Thank you for everyone who takes the time to read this. I'll try to keep it short. I'm 37 and my 3rd husband just left me after 3 yrs of marriage and 5 together. I was married at 18 and it lasted just 6 months so it was a practice marriage if you will. My 2nd, well almost husband, called off our wedding a month before it was to happen after dating and living with me for 7 years. So here I sit heartbroken and blindsided AGAIN but I can't help but see the one common denominator here - me. These men don't seem to hate me, in fact they love me so much they spend years with me trying to make it work before just finally bolting.
I went to a therapist this week and she said I need to see a psychiatrist for what she thinks is some bipolar issues, most likely cyclothymia. In reading up on this it all makes so much sense now. I have had feelings of being out of control and up and down and rage and happiness, all in one day. My poor husband! I knew last year when he asked for a divorce that something was very wrong with me. I knew our relationship was good it was my craziness that caused all the issues. I thought I had borderline personality disorder but never tried to get any real help. I'm also on Wellbutrin and have seen that it can worsen bipolar in many cases. I feel like a weight has been lifted off of me 37 years later.

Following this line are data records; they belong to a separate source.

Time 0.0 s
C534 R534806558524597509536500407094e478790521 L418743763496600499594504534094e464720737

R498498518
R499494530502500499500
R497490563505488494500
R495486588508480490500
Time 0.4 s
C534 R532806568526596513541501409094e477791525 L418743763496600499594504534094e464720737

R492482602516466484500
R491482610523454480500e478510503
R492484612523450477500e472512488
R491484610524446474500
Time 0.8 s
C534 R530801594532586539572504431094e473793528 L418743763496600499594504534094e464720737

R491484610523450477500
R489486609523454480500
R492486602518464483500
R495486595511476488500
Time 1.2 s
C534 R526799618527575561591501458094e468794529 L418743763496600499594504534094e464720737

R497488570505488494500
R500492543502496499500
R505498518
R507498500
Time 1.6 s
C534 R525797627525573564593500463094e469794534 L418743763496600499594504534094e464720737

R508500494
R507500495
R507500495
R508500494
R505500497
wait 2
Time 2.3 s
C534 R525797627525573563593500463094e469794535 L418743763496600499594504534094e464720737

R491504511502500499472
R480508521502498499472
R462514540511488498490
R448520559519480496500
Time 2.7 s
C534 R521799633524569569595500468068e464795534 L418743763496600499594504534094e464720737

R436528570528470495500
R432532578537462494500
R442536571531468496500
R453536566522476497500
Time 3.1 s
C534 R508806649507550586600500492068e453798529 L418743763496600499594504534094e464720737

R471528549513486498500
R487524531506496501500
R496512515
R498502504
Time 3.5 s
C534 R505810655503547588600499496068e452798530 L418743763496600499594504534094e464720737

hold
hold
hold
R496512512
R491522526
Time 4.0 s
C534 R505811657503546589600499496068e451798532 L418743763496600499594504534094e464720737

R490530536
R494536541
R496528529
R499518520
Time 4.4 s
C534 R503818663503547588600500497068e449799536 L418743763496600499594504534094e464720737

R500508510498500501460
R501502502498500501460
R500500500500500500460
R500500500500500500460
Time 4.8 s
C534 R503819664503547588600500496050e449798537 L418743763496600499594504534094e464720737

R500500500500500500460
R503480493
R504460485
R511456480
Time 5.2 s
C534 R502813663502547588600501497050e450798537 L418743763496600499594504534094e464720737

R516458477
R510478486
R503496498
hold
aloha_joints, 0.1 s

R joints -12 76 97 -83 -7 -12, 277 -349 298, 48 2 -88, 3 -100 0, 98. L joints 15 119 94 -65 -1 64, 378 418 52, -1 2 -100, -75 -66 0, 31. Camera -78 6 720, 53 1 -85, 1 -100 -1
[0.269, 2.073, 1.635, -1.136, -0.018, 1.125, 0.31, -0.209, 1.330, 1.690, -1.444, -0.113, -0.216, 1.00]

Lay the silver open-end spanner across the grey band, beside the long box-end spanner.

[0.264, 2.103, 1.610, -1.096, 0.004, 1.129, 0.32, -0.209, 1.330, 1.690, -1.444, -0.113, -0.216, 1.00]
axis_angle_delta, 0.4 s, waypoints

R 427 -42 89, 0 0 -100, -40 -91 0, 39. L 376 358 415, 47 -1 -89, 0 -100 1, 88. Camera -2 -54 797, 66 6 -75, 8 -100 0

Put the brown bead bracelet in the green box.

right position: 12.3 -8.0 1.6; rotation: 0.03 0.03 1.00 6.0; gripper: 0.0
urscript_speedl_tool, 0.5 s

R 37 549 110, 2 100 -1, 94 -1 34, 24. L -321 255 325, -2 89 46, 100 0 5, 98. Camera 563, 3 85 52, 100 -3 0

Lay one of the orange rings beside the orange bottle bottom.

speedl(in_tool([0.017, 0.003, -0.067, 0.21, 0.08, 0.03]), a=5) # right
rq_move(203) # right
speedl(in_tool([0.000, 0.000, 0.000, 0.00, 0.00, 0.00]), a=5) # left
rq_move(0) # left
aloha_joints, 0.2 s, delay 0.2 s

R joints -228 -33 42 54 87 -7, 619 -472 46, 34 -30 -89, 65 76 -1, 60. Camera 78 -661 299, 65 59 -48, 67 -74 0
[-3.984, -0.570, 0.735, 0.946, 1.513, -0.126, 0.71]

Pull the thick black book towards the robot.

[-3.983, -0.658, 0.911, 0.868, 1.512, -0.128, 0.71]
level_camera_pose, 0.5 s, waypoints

I made a psychiatrist appt for next week and intend on getting on medication and going to therapy regularly.
My question is how long do I wait to tell my husband all of this? He just left last week to his parents house after threatening numerous times. Right now we are on a break from talking but I want so badly to tell him I've found the answer to why I've been so crazy for so long. I'm also scared he won't care or say it's too late, the damage is done. Or worse that he doesn't want to be with someone who is bipolar. I also don't want it to seem like a ploy to get him back. I do however want him to know how so sorry I am and that he is the one true love of my life. I can't believe I didn't get help sooner and messed this all up. He said when he left that we were like oil and water personalities. Turns out I'm only oil off my meds and really explains why we did so good on my "highs" and so bad on my "lows".
Any suggestions are appreciated more than you can know at this very scary time for me.